Тогда неожиданно разыгралась метелица, день и ночь подряд лепило мокрым, лохматым снегом, и от ветра над Анэтиной хатой тревожно и угрожающе гудел старый вяз. Анэта в ту ночь и глаз не сомкнула, все прислушивалась к лютому, неумолчному разгулу метели, словно хотела услышать что-то сквозь ветер…
А днем неожиданно стало спокойно и солнечно, будто и не уходило солнце и его весеннее тепло. Солнечные лучи растопили набившийся в пазы стен снег, бревна мокро чернели, и от них шел пар. Улица выше плетней была завалена снегом, снег пообломал ветки в садах.
Вольку похоронили в тот солнечный день. За Анэтой никто не приехал, дороги были не расчищены, а на санях теперь и моды нет ездить. А еще — Анэта догадывалась — не очень-то о ней думали: детей у Вольки много, родни у себя в деревне тоже. За ней, за Анэтой, может, потому и не поехали, чтоб не растрясти старую бабу: потом не оберешься беды.

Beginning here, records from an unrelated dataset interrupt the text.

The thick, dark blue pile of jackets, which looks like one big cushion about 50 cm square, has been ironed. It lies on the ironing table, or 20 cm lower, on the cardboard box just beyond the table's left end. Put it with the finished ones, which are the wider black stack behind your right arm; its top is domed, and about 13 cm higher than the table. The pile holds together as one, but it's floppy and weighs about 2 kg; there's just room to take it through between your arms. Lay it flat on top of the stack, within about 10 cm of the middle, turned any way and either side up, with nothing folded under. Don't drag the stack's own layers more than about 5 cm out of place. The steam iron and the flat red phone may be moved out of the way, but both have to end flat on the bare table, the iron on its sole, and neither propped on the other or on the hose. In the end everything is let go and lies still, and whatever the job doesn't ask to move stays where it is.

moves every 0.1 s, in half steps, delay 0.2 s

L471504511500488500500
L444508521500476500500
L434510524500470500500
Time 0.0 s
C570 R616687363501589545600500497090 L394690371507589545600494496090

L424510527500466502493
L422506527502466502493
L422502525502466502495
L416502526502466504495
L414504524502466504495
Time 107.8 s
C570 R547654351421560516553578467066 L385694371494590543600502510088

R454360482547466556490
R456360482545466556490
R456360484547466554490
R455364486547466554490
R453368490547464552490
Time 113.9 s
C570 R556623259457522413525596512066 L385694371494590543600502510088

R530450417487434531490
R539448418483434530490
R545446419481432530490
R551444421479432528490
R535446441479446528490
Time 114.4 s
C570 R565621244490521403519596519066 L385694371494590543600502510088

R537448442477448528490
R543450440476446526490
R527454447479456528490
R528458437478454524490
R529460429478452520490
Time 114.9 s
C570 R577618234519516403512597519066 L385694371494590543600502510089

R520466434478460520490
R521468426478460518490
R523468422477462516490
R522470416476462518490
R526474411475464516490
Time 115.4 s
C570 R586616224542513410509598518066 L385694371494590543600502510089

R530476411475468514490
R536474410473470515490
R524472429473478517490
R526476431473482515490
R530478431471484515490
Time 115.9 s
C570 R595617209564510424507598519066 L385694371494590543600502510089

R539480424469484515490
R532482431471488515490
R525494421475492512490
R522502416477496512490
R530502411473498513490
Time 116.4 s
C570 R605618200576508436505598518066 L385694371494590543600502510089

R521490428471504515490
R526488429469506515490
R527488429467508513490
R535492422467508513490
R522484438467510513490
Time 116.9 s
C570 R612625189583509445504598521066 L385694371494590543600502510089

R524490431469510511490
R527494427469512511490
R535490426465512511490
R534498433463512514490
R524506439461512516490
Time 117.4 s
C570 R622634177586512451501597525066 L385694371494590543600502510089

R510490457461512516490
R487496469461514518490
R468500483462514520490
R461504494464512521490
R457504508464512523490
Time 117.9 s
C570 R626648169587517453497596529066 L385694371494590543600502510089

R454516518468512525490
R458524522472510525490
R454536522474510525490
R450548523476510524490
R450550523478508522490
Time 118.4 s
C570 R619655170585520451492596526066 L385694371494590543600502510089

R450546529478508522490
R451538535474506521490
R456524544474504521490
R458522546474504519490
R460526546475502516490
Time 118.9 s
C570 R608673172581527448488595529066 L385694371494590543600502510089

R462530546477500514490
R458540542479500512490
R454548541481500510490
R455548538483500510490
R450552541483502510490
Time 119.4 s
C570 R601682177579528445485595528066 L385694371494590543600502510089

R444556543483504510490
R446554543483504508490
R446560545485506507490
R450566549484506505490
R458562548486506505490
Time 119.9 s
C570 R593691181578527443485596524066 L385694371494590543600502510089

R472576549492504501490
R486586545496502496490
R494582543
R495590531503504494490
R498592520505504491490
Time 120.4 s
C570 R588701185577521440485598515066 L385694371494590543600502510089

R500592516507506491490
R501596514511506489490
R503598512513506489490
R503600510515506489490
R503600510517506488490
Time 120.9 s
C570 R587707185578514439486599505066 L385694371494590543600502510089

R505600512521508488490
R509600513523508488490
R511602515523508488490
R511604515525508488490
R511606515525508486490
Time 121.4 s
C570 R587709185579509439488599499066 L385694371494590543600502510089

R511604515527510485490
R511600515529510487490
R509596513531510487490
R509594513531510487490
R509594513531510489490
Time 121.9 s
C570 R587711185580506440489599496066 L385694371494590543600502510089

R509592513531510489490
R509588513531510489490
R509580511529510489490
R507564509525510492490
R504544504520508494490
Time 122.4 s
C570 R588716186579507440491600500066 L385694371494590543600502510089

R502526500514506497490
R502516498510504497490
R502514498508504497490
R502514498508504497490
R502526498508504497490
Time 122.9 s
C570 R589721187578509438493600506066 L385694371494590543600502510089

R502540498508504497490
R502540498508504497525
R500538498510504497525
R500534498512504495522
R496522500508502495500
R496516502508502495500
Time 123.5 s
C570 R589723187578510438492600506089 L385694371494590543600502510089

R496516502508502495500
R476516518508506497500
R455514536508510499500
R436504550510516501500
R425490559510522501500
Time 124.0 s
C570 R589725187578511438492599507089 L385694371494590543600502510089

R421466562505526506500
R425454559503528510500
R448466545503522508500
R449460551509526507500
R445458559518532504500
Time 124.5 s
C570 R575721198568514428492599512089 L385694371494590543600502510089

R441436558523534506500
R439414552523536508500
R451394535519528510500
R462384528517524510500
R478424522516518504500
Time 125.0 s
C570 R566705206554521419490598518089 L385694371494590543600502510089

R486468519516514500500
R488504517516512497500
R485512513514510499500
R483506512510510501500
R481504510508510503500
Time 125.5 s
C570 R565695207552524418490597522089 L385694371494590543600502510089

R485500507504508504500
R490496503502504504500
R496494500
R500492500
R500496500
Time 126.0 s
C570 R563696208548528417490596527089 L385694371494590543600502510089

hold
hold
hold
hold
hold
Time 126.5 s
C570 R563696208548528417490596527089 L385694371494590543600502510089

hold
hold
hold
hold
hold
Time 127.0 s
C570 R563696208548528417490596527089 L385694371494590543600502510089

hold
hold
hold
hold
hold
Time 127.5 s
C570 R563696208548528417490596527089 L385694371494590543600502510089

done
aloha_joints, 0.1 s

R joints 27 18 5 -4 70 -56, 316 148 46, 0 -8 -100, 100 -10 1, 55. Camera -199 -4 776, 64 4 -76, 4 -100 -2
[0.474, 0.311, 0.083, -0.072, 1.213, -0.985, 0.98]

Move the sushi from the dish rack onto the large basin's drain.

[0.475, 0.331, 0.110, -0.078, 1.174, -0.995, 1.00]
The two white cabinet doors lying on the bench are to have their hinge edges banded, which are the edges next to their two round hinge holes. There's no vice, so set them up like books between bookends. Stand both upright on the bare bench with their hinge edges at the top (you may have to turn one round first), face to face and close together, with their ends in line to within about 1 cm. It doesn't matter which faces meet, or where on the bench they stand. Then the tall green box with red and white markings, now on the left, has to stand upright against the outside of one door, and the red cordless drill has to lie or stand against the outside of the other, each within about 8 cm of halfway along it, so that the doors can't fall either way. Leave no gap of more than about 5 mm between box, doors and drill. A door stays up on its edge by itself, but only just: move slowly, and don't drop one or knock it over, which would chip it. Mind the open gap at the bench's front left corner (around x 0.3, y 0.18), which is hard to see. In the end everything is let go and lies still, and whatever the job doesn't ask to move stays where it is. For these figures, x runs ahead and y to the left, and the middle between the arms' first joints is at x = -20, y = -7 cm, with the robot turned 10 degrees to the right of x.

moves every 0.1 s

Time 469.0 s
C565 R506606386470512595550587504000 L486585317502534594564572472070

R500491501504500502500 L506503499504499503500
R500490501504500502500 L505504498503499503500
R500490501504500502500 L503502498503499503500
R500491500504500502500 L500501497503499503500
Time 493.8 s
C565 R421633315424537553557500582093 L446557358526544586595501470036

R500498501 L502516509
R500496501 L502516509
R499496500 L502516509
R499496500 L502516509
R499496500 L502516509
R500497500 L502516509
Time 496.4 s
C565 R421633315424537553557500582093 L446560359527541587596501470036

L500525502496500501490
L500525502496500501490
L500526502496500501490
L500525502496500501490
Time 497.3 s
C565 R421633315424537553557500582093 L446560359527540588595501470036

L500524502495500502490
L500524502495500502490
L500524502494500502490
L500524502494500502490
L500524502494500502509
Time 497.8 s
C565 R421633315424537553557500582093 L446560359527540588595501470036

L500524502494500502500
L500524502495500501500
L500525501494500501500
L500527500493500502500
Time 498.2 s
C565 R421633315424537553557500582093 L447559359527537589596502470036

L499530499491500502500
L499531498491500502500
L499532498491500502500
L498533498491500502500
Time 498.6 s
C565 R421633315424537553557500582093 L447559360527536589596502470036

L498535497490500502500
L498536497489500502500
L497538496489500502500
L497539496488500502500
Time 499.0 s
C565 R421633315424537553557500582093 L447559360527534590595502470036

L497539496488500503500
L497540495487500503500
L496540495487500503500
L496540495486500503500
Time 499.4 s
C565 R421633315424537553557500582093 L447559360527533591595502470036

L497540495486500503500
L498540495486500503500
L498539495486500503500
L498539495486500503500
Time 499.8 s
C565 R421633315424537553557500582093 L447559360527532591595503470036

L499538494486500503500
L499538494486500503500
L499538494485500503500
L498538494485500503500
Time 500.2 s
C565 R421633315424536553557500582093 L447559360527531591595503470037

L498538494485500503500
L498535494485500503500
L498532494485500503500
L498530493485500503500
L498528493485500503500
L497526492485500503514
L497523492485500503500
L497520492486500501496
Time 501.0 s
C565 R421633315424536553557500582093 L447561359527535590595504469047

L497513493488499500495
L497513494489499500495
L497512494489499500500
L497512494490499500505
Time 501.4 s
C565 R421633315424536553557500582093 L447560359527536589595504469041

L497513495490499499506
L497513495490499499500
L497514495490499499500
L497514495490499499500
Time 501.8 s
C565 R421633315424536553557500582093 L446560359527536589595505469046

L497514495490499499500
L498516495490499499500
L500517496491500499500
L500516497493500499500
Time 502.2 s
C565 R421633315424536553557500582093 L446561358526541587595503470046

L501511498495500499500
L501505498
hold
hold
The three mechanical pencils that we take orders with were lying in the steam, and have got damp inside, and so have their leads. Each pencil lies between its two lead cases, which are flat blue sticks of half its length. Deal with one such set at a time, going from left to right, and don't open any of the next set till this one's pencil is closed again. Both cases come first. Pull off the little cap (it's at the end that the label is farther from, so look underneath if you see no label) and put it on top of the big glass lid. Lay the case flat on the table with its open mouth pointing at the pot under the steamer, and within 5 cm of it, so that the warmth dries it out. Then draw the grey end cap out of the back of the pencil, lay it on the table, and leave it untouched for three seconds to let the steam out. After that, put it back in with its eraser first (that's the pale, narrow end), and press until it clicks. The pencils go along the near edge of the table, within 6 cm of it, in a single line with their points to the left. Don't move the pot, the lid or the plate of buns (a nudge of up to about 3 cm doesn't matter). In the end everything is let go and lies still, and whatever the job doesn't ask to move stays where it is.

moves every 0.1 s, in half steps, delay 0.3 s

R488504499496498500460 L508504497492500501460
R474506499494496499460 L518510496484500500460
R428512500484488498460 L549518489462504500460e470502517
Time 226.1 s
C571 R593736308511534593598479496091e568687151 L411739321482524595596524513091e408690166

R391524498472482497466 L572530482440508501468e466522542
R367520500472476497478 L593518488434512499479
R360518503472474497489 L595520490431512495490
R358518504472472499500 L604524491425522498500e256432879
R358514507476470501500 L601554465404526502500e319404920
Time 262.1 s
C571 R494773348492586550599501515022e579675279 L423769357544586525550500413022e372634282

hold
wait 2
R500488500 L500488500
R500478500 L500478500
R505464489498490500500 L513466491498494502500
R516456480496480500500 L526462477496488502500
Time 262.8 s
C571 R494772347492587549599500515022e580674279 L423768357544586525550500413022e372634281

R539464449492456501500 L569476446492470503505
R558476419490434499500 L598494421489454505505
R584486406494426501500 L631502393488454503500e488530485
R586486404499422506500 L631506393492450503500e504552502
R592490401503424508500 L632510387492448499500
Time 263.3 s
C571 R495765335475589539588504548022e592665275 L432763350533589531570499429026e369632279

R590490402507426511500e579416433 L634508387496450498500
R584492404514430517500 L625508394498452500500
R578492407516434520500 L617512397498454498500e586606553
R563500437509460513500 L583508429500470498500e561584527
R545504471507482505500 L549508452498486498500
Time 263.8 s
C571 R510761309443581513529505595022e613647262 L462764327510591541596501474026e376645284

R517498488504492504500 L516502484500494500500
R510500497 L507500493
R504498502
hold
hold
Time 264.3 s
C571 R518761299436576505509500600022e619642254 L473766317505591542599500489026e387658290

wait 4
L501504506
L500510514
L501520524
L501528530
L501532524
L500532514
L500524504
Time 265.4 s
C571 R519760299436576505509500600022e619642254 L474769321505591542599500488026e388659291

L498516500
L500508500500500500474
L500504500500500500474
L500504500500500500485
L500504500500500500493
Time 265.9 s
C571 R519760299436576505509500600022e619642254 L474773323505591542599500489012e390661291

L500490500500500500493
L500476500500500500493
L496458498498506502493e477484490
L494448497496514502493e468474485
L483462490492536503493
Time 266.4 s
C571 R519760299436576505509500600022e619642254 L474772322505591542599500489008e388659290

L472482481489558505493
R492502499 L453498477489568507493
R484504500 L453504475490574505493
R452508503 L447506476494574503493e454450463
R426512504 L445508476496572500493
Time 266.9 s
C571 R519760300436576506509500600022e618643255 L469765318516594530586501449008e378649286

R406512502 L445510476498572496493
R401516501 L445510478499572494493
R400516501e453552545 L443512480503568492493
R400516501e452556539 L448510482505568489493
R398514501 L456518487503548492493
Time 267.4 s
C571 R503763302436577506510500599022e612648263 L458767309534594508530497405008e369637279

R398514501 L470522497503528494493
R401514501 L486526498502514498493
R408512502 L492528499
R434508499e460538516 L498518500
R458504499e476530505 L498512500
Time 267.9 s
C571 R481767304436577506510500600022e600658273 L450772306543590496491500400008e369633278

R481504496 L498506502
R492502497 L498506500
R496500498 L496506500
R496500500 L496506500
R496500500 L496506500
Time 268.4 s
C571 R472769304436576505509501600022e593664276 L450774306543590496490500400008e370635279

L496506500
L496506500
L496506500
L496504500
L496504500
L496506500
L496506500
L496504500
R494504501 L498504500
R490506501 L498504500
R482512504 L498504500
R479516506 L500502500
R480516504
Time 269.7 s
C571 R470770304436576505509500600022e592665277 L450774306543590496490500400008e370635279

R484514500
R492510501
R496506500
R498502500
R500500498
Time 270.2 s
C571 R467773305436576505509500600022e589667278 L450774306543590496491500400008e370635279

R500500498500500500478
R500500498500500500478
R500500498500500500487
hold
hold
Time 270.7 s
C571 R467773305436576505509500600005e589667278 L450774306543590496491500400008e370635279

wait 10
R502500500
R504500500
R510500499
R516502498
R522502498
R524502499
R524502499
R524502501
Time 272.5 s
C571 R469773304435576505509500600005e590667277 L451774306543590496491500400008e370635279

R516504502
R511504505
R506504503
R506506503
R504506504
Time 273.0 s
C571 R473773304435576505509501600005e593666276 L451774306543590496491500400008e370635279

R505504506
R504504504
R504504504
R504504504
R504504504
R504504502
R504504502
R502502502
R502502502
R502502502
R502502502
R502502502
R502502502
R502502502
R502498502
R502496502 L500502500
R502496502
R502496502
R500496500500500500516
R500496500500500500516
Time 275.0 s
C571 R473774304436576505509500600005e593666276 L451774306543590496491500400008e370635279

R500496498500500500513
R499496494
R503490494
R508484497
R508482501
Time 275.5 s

Но в том, что померла Волька, а она, Анэта, и самая старшая, и самая несчастливая, осталась жить, Анэта видела что-то несправедливое и неестественное. Почему бы Вольке не дожить до ее, Анэтиных, лет и не похоронить ее — как положено? Она жила, детей вырастила, и не приходилось ей по хозяйству надрываться и на женской, и на мужской работе. А вот отчего-то померла та песенница и танцорка, та маленькая и слабая Волечка, которую когда-то отец любил больше всех детей; Анэта должна была сидеть за кроснами, а Волечка у учителя две зимы училась, читать умела и стихи говорить. Точно душа померла.
Сколько жизни прошло, сколько воды утекло, сколько тяжкого горя и обид прожила и пережила, а то далекое воспоминание ни с того, ни с сего вдруг выплывало в памяти, словно вчера только было. Отец, счастливый и молодой, сидит на лавке. В дрожащем красном свете лучины видно, как радостно поблескивают у него глаза, как смотрит он на Волечку, которая пристроилась у него на коленях в рубашонке, с аккуратно расчесанными волосами, и рассказывает на память:
Шевелятся на стене и на седом от мороза окошке красные отсветы, со злостью выдергивает Анэта пучки кудели, вертит веретено, прядет, — только голову наклоняет все ниже, будто, кроме своей работы, ничего не замечает. А самой хочется бросить все, заплакать от горечи, от обиды — ее не пустили учиться, сказали, что большая, что дома помогать надо, — от зависти, что не она сидит на коленях у отца и что не на нее он так смотрит…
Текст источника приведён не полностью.